Na verdade, começou com o Miller, começou comigo e um livro comprado num sebo de Buenos Aires - todos los fuegos - el fuego, do Cortázar, que achei genial o primeiro conto, e aí dei pra ele sem nenhuma dedicatória, com uma pressa e um desleixo calculados. No fundo, vontade enorme de dedicar tudo que eu já tinha visto, pensado, escrito, sonhado, pra ele, naquele livro. Mas não escrevi nada. Rasguei na frente dele a parte onde tinha o preço escrito, lápis, quinze pesos, talvez menos, e entreguei. Morria de vergonha dele, morria de vergonha de mim lá, meio nua meio sem saber porquê, numa segunda-feira à tarde no quarto dele, alguma música que eu desconhecia tocando e aquele ar de superioridade cult que ele tinha e que não me permitia nenhuma aproximação ou conversa de verdade, daquelas sem merdas intelectuais e citações metidas à besta, conversas de um cara e uma guria depois do sexo numa segunda-feira à tarde. Nada daquilo, reentrâncias filosóficas, mofo existencial e uma garrafa de Polar antes de eu ter de sair pra UFRGS. A superficialidade daquilo, a profundidade calculada da voz, dos gestos, tudo me enojava um pouco, mas.


Tinha algo debaixo daquilo tudo. Algo que podia rir de bobagens, que podia dançar na frente do computador, que podia planejar a presença de Fernanda Zaffari no nosso casamento falido de abobados desiludidos com a universidade e sem futuro algum nos bolsos. À época, nada disso era verdade, e hoje talvez nem tenha sido mais.

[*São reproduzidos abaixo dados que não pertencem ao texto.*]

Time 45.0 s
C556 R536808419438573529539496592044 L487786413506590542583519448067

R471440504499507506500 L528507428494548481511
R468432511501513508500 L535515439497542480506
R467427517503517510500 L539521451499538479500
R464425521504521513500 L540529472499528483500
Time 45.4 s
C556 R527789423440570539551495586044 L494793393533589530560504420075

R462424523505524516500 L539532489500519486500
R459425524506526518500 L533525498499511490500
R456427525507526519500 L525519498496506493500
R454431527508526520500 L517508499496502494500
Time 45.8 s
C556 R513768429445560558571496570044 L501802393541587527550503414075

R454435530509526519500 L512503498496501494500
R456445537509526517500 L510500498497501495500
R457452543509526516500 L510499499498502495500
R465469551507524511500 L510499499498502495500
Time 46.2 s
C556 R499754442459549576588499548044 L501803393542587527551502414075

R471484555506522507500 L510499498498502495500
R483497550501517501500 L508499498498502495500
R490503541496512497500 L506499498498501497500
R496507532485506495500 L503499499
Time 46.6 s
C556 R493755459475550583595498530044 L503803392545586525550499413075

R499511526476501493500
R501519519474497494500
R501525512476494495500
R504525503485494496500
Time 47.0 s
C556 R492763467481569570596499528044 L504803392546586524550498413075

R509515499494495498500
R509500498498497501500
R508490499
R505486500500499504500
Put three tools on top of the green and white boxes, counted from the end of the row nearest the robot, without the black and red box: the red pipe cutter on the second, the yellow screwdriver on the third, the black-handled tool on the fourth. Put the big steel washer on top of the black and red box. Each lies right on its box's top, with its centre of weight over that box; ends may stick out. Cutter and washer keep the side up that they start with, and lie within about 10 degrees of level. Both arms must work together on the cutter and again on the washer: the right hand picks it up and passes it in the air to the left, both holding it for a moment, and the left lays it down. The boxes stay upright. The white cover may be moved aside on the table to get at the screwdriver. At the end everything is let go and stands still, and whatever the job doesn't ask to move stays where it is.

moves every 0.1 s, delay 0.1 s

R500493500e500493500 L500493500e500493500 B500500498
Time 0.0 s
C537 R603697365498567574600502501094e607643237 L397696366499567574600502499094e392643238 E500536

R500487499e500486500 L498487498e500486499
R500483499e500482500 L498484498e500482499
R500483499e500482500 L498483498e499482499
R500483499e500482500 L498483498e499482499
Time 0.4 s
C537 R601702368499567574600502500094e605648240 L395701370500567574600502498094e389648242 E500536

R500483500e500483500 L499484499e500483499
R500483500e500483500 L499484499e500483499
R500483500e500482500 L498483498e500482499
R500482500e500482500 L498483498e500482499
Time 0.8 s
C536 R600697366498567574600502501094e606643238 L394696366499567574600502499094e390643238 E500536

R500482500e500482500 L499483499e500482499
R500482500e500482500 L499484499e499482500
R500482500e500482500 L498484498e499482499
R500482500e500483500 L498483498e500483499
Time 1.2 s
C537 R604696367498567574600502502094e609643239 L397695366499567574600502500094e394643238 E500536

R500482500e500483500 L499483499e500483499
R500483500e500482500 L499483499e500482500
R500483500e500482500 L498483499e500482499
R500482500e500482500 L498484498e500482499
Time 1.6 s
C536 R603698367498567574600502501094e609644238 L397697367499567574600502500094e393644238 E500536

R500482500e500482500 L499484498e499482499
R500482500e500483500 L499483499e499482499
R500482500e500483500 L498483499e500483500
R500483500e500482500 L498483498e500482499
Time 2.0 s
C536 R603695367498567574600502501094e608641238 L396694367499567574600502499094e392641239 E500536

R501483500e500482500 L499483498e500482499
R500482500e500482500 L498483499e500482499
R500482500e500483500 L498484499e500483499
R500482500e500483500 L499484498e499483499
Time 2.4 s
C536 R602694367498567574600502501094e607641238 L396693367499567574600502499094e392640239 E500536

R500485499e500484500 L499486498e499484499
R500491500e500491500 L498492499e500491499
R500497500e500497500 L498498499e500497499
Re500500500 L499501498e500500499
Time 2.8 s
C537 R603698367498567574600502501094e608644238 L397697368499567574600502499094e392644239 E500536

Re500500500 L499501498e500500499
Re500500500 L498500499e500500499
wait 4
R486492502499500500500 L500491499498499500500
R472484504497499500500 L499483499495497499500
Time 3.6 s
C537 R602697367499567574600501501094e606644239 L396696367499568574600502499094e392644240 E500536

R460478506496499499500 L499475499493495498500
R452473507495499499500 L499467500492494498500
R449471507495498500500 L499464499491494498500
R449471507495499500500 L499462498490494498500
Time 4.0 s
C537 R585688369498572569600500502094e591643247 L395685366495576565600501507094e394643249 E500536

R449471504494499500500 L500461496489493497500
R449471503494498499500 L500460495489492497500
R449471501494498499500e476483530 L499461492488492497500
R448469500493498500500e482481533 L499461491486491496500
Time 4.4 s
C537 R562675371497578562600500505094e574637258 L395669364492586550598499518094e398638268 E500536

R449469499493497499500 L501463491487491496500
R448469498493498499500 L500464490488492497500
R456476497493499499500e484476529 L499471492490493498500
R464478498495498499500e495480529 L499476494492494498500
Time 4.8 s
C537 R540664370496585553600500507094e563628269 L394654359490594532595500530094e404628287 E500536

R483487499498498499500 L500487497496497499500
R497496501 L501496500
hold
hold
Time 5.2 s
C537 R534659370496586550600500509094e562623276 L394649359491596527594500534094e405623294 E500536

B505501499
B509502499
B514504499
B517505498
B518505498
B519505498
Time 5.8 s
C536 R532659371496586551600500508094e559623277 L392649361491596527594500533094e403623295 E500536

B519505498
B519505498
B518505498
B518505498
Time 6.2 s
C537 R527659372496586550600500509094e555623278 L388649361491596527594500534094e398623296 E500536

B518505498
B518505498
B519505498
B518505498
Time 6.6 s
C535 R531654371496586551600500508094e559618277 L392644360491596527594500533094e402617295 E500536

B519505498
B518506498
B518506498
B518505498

Mas na hora eu apostava nisso, apostava nisso e voltava, toda segunda, meio muda, meio contrariada, meio constrangida, não sabia bem o porquê, mas eu precisava ir e me morreria inteiro se não fosse.
Lembro quando ele disse "hoje não", motivo algum. Em três anos, não importava se affair, fuck buddy, namorada, o devir não mudava em nada o fato de que eu nunca mereci a explicação de motivo algum. Nem no começo, nem no fim. Mas ele disse hoje não, amanhã também não, nem depois, a gente se fala. Na sexta, a noite mais aleatória de todas, fiquei com o outro. O outro era bom, me levava pra almoçar e pro cinema, não parecia me achar estupidamente burra por nunca ter lido Stendhal ou saber quem eram os maiores nomes do teatro americano contemporâneo. Grande merda, até hoje não sei e, bem bairrista, gosto do Alabarse, falem o que quiser. Ria do que eu falava e brincava de fazer futuros, gentil e querido. Mas não era ele. E me doía o fato de que não podia ser o outro, eu tentei que fosse o outro, eu queria que fosse o outro e disse isso pra ele quando depois as coisas aconteceram daquele jeito estranho que as coisas acontecem.

um, dois, teste.

Inspirado um pouco na obra da artista plástica Camila Bezoim ("declarações de desamor"), um pouco no fato de eu não ter grana pra bancar um psicólogo decente pra ouvir minhas chorumelas, um pouco do fato de que as algumas coisas têm de ser ditas pra que parem de existir.


(Um pouco também pra eu não estar estudando processo civil).


Muito mais pra ser escrito que pra ser lido, então não prometo nenhuma qualidade,
só alguns gritos que faltam ser gritados pra perderem a voz;
alguns momentos deprê que precisam tornar-se escrita pra não se tornarem rotina,
e toda essa babaquice de quem acreditou demais pra se reter ao que era real.


Dor-de-cotovelo, dor do braço inteiro, como se quiser. Nada que valha sua leitura.